The spider's abdomen is a that is the similar length to the carapace but wider, typically 2.2 mm wide. It is greyish-brown on top with a broad serrated lighter stripe running down the middle and yellow sides that have grey markings. The underside of the abdomen is whitish-yellow. The topside is covered in short brown hairs. The spider has light spinnerets. Its front legs are dark yellow, the remainder being lighter, all having a hint of grey in some segments. There are many leg spines. The spider's pedipalps are also yellow, and have three visible spines.

The spider's copulatory organs are unusual. Its epigyne, the external and most visible of its copulatory organs, is large and has two oval depressions near the front that are partially plugged by a waxy secretion. The edges of the depressions show strong signs of sclerotization, as does the back of the epigyne. There is an oval convex shape towards the wall at the back of the epigyne. There are two copulatory openings that lead to long looping insemination ducts. The spermathecae, or receptacles, are small.
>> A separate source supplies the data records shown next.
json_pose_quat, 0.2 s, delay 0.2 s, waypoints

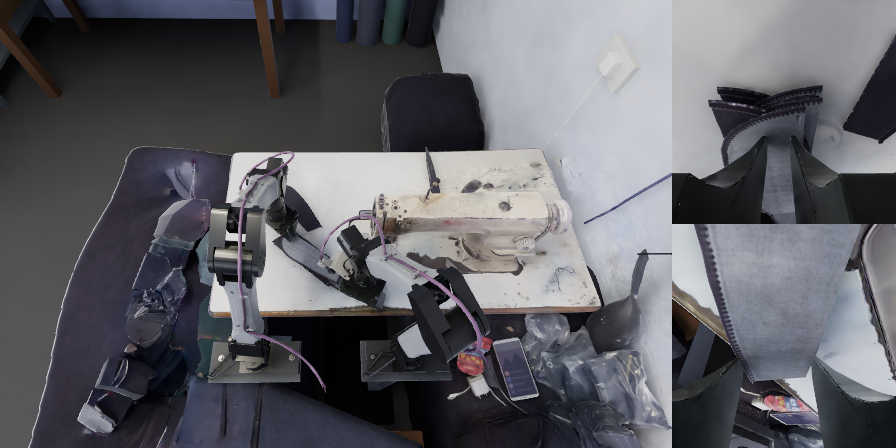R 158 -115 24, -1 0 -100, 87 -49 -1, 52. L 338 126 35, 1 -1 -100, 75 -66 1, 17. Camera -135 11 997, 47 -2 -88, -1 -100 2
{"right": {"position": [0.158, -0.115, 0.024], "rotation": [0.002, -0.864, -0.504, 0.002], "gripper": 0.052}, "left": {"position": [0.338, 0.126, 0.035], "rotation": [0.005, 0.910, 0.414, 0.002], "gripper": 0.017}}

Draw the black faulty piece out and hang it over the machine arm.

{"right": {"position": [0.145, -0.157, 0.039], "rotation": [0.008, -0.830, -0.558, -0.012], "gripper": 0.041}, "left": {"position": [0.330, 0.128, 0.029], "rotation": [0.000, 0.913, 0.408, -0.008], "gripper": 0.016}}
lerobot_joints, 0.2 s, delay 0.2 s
The male has not been identified. However, Wesołowska and Wiśniewski considered that the specimen of Thiratoscirtus tenuis described in 2023 may be the male for the species. The two species share similarities, both in distribution and morphology.

==Distribution and habitat==
The holotype for Quadrica lamboji was found 122 km south of Makokou, Gabon at an altitude of 500 m above sea level in 2011. The species has also been found in Angola and Mozambique. In the second of these countries, it is restricted to Tete Province. The spider was initially found in a sandy area near to a secondary lowland rainforest where it was exposed to very high temperatures. Other examples were found in forested areas near rivers.